まるでみなさんひとりひとりが、世界の中の「主人公」で、それに「仕事」や「環境」が合わせろ、と言わんばかりの昨今の「甘ったれ」な風潮には、本当に嫌気がさします。おまえなんか、全然「主人公」とちゃうわ、って。
たけし氏の赤ん坊の例えはそんな風潮を見事に形容してくれていて、それこそ巷のガキや若者には、「自分の個性を見つけよう」「自分に合った仕事を探そう」ではなく、「おまえがどんな環境にでも適応できるようになれ」と教え込んでやるほうが、どう考えても筋が通っていると思うのですが、それを実践できている親や教師、大人たちは少ないように思います。
たとえば、自分がゴミ袋なんかをまとめて片づけているとき、「自分がやります」と動かないガキや若者がいたら、面倒でもきちんと叱ってやる。
「自分がラクをしたいから」怒っているのではなく、「先に気付かない怠慢さ」を指摘していることも、ちゃんと伝えて叱ってやる。
できるなら、「誰もがやりたくない面倒くさいこと」を率先してやる献身的姿勢にこそ人間としての価値があるとも教えてやる。
たとえば、席を立つときに椅子を入れない若者がいたら、「椅子はきちんと入れろ」と指摘してやる。
その机と椅子はそいつ自身の持ち物ではないこと、スポーツマンが競技場に足を踏み入れる際に「礼」をするように、仕事をさせてくれている「場」「環境」に感謝し、大事に扱うこと、そういう姿勢を見る人は見ていることを、ちゃんと教えてやる。
こういう「面倒くさい」「言ったら嫌われそうな」「自分がやってしまえば簡単な」ことを、若い世代にきちんと・ぐちぐちと言い続けてやることで、「気付く」「自分から動ける」若者が育つのでしょうし、そうして「周囲への配慮・気遣い」を学ばされてきた若者は、「自分に合った仕事ないかなぁ」なんて言わないと思うのです。
「労働」の根本は、「他人のために動き、その対価として賃金をもらう」ことなのですから。
「自分が気持よく過ごせる」ことにしか価値を見いだせない人間が、「仕事ができる」「仕事に充実感をおぼえる」ことなんて、できるはずがありませんよね。
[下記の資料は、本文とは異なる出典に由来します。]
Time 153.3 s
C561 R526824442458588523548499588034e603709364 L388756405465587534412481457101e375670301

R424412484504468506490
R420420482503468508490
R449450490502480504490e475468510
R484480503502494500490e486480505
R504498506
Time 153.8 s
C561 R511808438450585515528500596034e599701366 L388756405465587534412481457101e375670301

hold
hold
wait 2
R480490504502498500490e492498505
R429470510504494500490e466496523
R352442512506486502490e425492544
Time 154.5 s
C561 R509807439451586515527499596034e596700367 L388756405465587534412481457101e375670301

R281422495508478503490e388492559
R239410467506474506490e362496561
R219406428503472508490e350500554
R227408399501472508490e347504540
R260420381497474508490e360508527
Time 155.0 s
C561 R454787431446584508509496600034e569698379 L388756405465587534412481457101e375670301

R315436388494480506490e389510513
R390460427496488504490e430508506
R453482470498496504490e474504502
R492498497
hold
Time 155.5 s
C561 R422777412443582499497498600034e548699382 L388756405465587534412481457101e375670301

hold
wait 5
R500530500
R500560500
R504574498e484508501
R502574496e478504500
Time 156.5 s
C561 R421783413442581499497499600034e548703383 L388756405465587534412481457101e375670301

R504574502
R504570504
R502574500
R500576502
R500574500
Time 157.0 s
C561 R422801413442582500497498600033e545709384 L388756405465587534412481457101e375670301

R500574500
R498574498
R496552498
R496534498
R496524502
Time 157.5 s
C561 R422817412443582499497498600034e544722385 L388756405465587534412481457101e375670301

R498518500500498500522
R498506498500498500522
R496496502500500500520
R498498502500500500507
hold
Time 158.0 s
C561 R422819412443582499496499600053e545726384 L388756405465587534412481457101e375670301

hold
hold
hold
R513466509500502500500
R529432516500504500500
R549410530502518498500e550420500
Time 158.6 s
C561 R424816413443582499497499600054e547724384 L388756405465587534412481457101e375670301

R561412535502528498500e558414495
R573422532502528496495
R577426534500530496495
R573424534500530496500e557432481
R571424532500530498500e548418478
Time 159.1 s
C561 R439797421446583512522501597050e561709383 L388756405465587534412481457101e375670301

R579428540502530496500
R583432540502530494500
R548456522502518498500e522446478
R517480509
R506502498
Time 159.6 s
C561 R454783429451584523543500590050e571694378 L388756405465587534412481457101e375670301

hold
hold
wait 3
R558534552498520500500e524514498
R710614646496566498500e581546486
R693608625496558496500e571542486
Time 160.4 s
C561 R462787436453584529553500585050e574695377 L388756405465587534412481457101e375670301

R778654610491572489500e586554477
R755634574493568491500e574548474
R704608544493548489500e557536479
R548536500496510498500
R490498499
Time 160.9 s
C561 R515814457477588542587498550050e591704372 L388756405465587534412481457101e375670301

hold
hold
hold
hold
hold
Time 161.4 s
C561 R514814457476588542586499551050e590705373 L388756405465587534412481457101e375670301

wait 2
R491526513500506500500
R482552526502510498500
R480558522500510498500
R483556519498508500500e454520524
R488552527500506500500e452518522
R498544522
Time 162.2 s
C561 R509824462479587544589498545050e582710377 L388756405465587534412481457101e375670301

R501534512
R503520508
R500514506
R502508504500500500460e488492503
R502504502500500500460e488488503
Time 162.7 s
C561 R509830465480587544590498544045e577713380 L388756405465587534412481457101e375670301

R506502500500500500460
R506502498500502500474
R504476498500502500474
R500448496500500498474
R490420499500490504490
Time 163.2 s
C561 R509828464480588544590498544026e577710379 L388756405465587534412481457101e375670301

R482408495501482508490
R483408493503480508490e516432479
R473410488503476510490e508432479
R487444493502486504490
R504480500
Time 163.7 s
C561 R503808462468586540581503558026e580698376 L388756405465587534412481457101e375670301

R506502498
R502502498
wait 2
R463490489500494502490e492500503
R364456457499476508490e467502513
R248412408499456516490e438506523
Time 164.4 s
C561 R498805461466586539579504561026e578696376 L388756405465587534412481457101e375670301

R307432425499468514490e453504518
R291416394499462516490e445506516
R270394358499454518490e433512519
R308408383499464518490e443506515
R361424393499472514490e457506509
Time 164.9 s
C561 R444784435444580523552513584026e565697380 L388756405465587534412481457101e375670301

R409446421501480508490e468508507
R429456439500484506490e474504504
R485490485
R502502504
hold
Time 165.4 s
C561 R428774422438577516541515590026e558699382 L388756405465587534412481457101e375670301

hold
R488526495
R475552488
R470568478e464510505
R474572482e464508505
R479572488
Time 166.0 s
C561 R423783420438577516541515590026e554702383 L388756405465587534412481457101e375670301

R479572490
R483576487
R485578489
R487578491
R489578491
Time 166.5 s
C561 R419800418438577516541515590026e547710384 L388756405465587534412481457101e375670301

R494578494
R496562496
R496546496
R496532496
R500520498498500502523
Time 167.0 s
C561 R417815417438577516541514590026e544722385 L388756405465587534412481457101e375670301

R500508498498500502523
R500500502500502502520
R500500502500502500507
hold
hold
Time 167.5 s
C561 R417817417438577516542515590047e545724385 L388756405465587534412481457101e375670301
こんなことを言っている私だって、常にやれているかといえば「できる限り指摘するようにしている」「指摘するからには人一倍動くようにしている」くらいにしか言えないのですが、自分の子どもにせよ、勤め先の若者にせよ、「こいつが出先できちんと配慮ができて、周囲の大人たちにかわいがってもらえるか?」と考えると、大人としての「役割意識」が私の胸をつつくのです。
また逆に、こういう「指摘」をしない大人の多さが、『自分に合った世界に生まれたい』『自分に合った仕事を探したい』系の「甘ったれ」どもを量産しているようにも思えて仕方ないのです。